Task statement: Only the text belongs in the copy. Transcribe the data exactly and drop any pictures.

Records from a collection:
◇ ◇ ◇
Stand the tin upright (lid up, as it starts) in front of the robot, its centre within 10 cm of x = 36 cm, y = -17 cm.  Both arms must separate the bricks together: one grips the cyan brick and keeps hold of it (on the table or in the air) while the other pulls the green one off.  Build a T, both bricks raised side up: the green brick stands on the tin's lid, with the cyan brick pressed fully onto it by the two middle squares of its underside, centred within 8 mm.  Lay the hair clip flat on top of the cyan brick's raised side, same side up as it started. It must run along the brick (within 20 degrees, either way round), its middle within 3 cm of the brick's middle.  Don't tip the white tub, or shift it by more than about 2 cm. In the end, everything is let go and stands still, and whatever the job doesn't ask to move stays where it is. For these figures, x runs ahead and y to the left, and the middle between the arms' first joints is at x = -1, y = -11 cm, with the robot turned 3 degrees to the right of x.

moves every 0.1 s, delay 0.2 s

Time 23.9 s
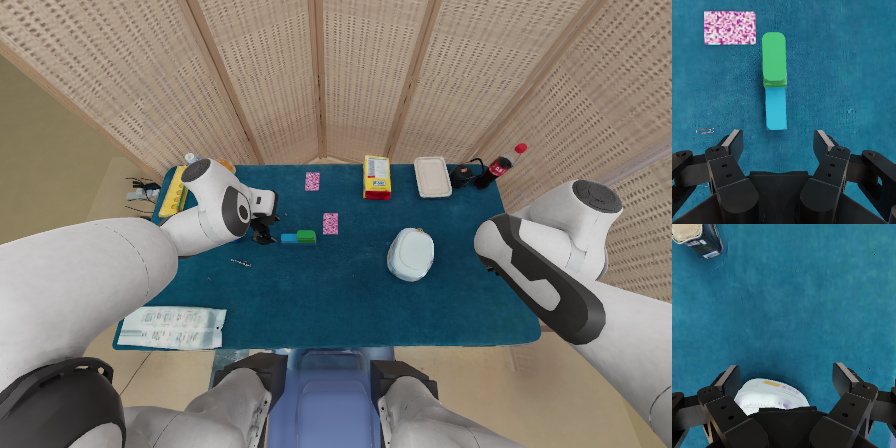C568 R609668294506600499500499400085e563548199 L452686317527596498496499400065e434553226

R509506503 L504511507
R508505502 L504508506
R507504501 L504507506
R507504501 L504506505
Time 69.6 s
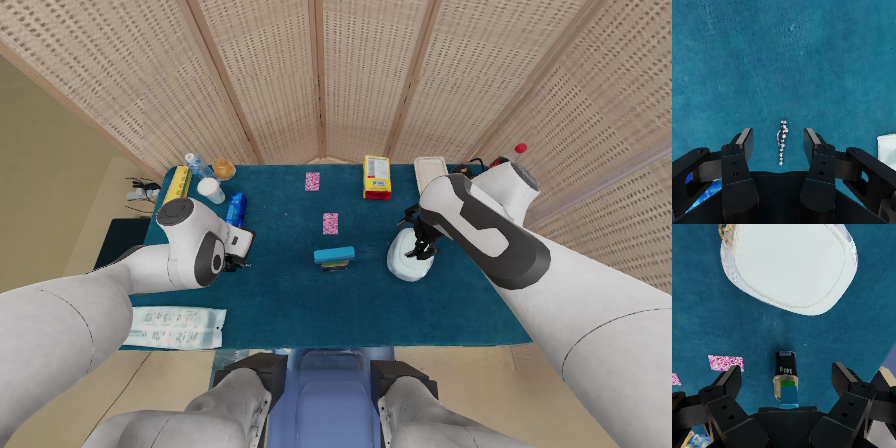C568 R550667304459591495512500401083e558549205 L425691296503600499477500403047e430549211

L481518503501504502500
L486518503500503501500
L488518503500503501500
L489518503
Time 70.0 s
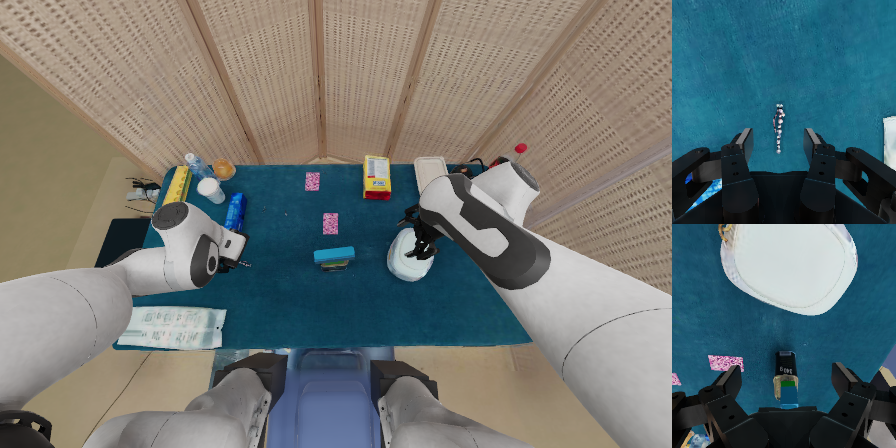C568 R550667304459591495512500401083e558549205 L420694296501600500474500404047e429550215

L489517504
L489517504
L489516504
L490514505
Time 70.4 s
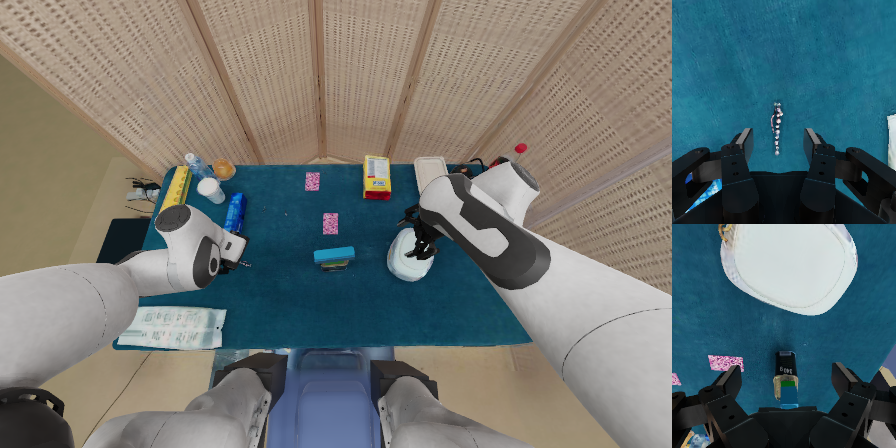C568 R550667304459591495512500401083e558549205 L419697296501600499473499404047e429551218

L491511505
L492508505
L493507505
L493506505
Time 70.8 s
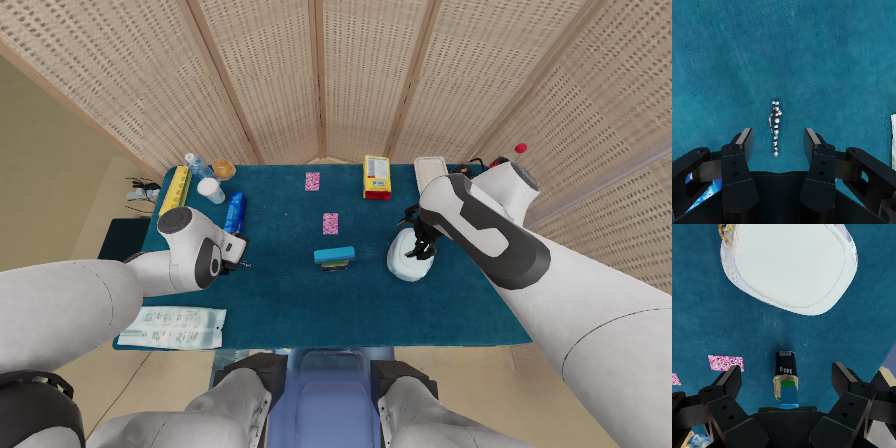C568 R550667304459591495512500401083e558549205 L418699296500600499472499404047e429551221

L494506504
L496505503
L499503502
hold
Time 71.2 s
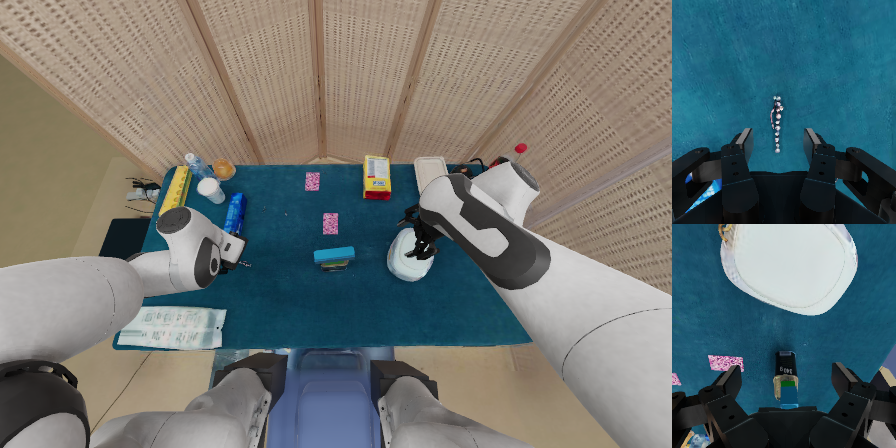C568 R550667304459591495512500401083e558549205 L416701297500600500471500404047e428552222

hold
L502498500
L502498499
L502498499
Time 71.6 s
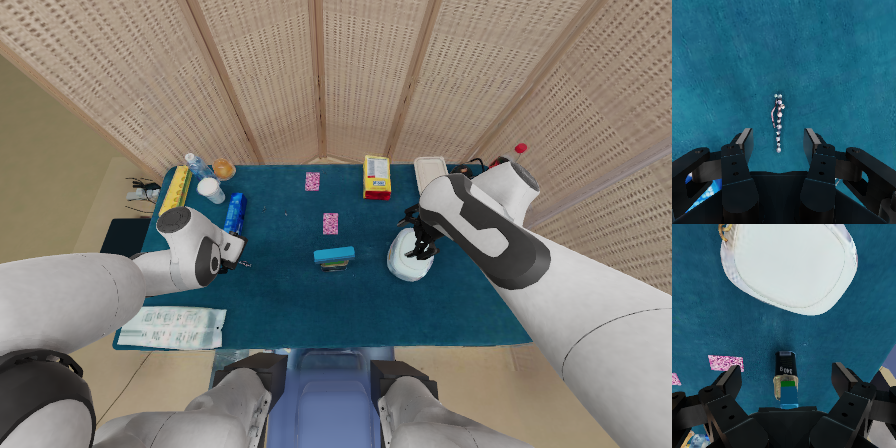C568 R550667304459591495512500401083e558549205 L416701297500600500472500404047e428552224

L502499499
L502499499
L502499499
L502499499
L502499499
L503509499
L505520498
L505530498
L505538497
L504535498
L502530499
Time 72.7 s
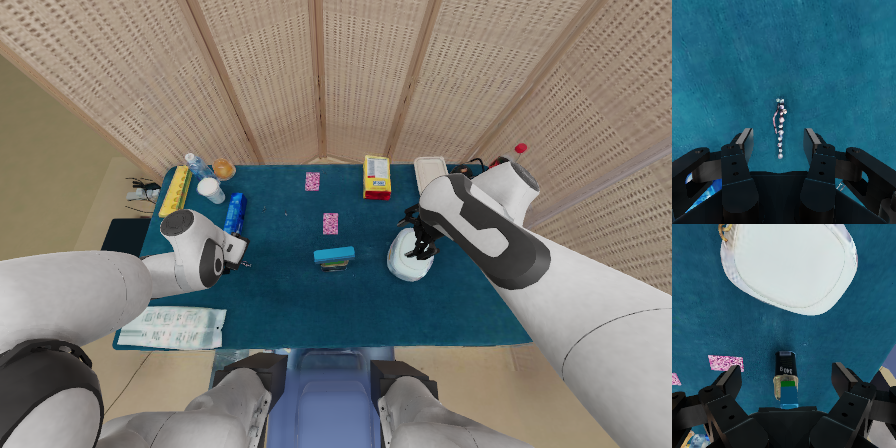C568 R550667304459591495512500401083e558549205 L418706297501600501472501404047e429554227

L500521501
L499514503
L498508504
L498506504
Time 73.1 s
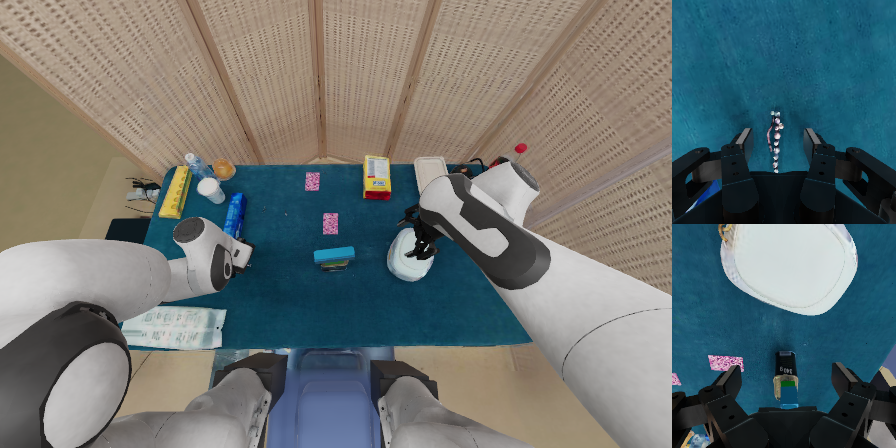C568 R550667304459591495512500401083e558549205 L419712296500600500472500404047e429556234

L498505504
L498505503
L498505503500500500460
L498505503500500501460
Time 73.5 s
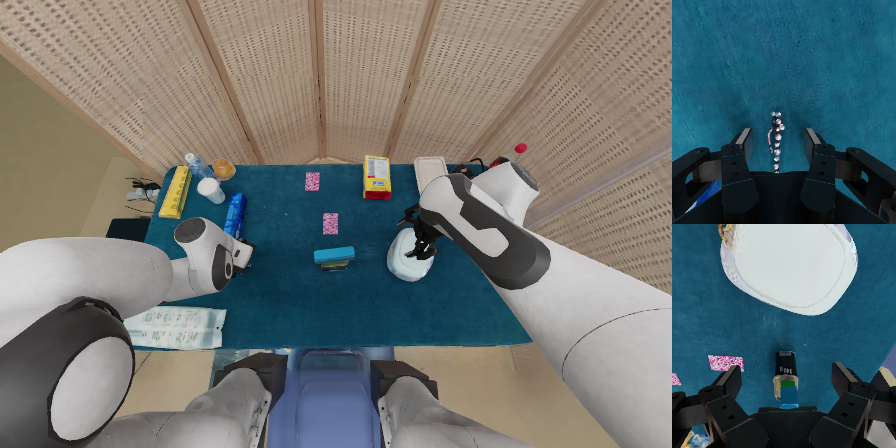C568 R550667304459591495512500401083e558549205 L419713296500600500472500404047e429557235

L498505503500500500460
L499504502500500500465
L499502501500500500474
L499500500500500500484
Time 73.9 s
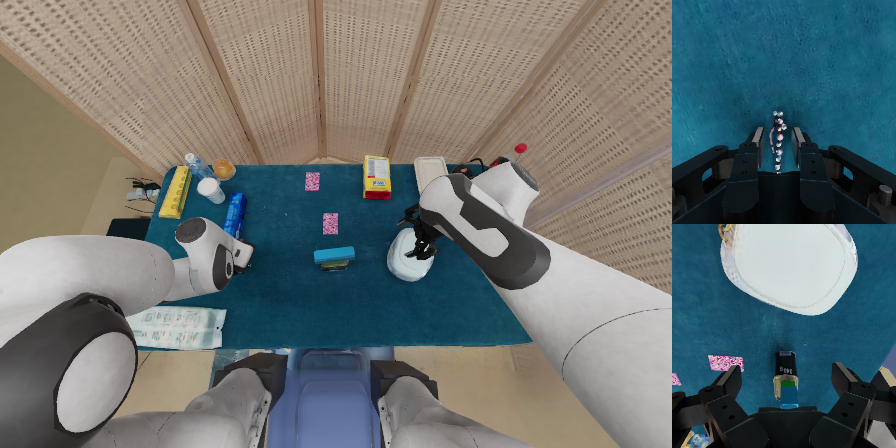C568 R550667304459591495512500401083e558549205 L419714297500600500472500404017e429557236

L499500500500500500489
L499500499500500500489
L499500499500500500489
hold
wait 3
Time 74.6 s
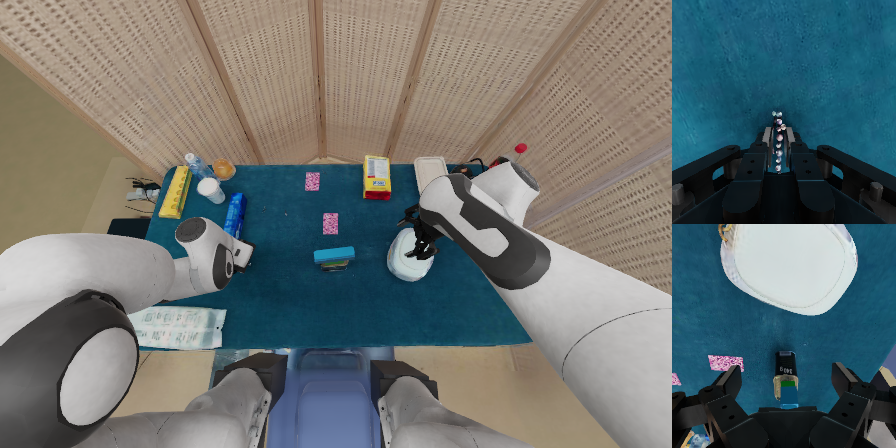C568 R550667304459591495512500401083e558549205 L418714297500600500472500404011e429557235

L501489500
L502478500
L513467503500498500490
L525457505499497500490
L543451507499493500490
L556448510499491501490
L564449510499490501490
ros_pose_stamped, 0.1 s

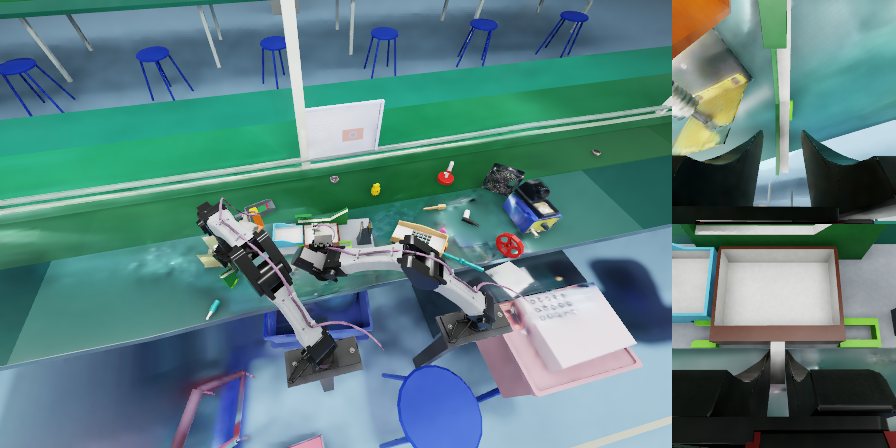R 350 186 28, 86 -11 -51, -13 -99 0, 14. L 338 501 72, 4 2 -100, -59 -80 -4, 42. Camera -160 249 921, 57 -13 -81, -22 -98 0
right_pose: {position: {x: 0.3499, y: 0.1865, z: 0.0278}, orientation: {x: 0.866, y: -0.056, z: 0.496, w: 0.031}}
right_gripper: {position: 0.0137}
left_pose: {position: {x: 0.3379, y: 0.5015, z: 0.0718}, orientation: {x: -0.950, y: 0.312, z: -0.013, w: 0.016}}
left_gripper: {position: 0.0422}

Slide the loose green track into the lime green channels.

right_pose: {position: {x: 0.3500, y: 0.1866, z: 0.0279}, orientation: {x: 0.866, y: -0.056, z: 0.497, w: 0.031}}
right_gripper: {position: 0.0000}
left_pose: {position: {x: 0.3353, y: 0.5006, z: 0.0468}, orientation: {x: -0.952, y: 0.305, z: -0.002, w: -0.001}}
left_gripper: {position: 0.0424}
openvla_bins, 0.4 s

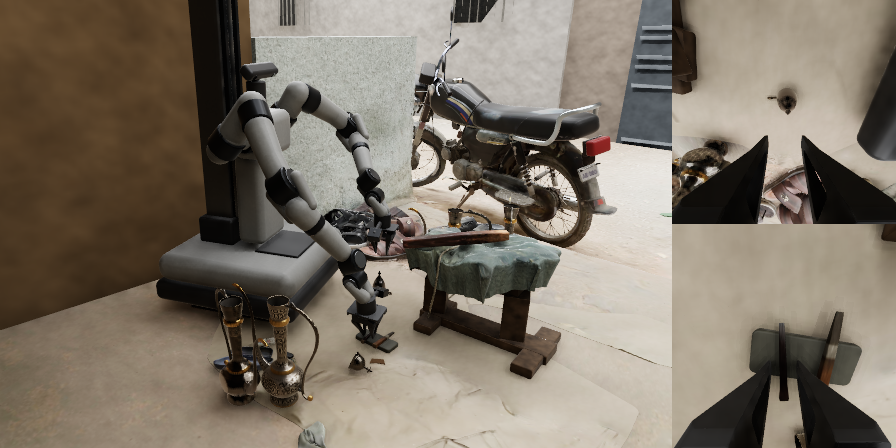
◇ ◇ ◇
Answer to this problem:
Stand the tin upright (lid up, as it starts) in front of the robot, its centre within 10 cm of x = 36 cm, y = -17 cm.  Both arms must separate the bricks together: one grips the cyan brick and keeps hold of it (on the table or in the air) while the other pulls the green one off.  Build a T, both bricks raised side up: the green brick stands on the tin's lid, with the cyan brick pressed fully onto it by the two middle squares of its underside, centred within 8 mm.  Lay the hair clip flat on top of the cyan brick's raised side, same side up as it started. It must run along the brick (within 20 degrees, either way round), its middle within 3 cm of the brick's middle.  Don't tip the white tub, or shift it by more than about 2 cm. In the end, everything is let go and stands still, and whatever the job doesn't ask to move stays where it is. For these figures, x runs ahead and y to the left, and the middle between the arms' first joints is at x = -1, y = -11 cm, with the robot turned 3 degrees to the right of x.

moves every 0.1 s, delay 0.2 s

Time 23.9 s
C568 R609668294506600499500499400085e563548199 L452686317527596498496499400065e434553226

R509506503 L504511507
R508505502 L504508506
R507504501 L504507506
R507504501 L504506505
Time 69.6 s
C568 R550667304459591495512500401083e558549205 L425691296503600499477500403047e430549211

L481518503501504502500
L486518503500503501500
L488518503500503501500
L489518503
Time 70.0 s
C568 R550667304459591495512500401083e558549205 L420694296501600500474500404047e429550215

L489517504
L489517504
L489516504
L490514505
Time 70.4 s
C568 R550667304459591495512500401083e558549205 L419697296501600499473499404047e429551218

L491511505
L492508505
L493507505
L493506505
Time 70.8 s
C568 R550667304459591495512500401083e558549205 L418699296500600499472499404047e429551221

L494506504
L496505503
L499503502
hold
Time 71.2 s
C568 R550667304459591495512500401083e558549205 L416701297500600500471500404047e428552222

hold
L502498500
L502498499
L502498499
Time 71.6 s
C568 R550667304459591495512500401083e558549205 L416701297500600500472500404047e428552224

L502499499
L502499499
L502499499
L502499499
L502499499
L503509499
L505520498
L505530498
L505538497
L504535498
L502530499
Time 72.7 s
C568 R550667304459591495512500401083e558549205 L418706297501600501472501404047e429554227

L500521501
L499514503
L498508504
L498506504
Time 73.1 s
C568 R550667304459591495512500401083e558549205 L419712296500600500472500404047e429556234

L498505504
L498505503
L498505503500500500460
L498505503500500501460
Time 73.5 s
C568 R550667304459591495512500401083e558549205 L419713296500600500472500404047e429557235

L498505503500500500460
L499504502500500500465
L499502501500500500474
L499500500500500500484
Time 73.9 s
C568 R550667304459591495512500401083e558549205 L419714297500600500472500404017e429557236

L499500500500500500489
L499500499500500500489
L499500499500500500489
hold
wait 3
Time 74.6 s
C568 R550667304459591495512500401083e558549205 L418714297500600500472500404011e429557235

L501489500
L502478500
L513467503500498500490
L525457505499497500490
L543451507499493500490
L556448510499491501490
L564449510499490501490
ros_pose_stamped, 0.1 s

R 350 186 28, 86 -11 -51, -13 -99 0, 14. L 338 501 72, 4 2 -100, -59 -80 -4, 42. Camera -160 249 921, 57 -13 -81, -22 -98 0
right_pose: {position: {x: 0.3499, y: 0.1865, z: 0.0278}, orientation: {x: 0.866, y: -0.056, z: 0.496, w: 0.031}}
right_gripper: {position: 0.0137}
left_pose: {position: {x: 0.3379, y: 0.5015, z: 0.0718}, orientation: {x: -0.950, y: 0.312, z: -0.013, w: 0.016}}
left_gripper: {position: 0.0422}

Slide the loose green track into the lime green channels.

right_pose: {position: {x: 0.3500, y: 0.1866, z: 0.0279}, orientation: {x: 0.866, y: -0.056, z: 0.497, w: 0.031}}
right_gripper: {position: 0.0000}
left_pose: {position: {x: 0.3353, y: 0.5006, z: 0.0468}, orientation: {x: -0.952, y: 0.305, z: -0.002, w: -0.001}}
left_gripper: {position: 0.0424}
openvla_bins, 0.4 s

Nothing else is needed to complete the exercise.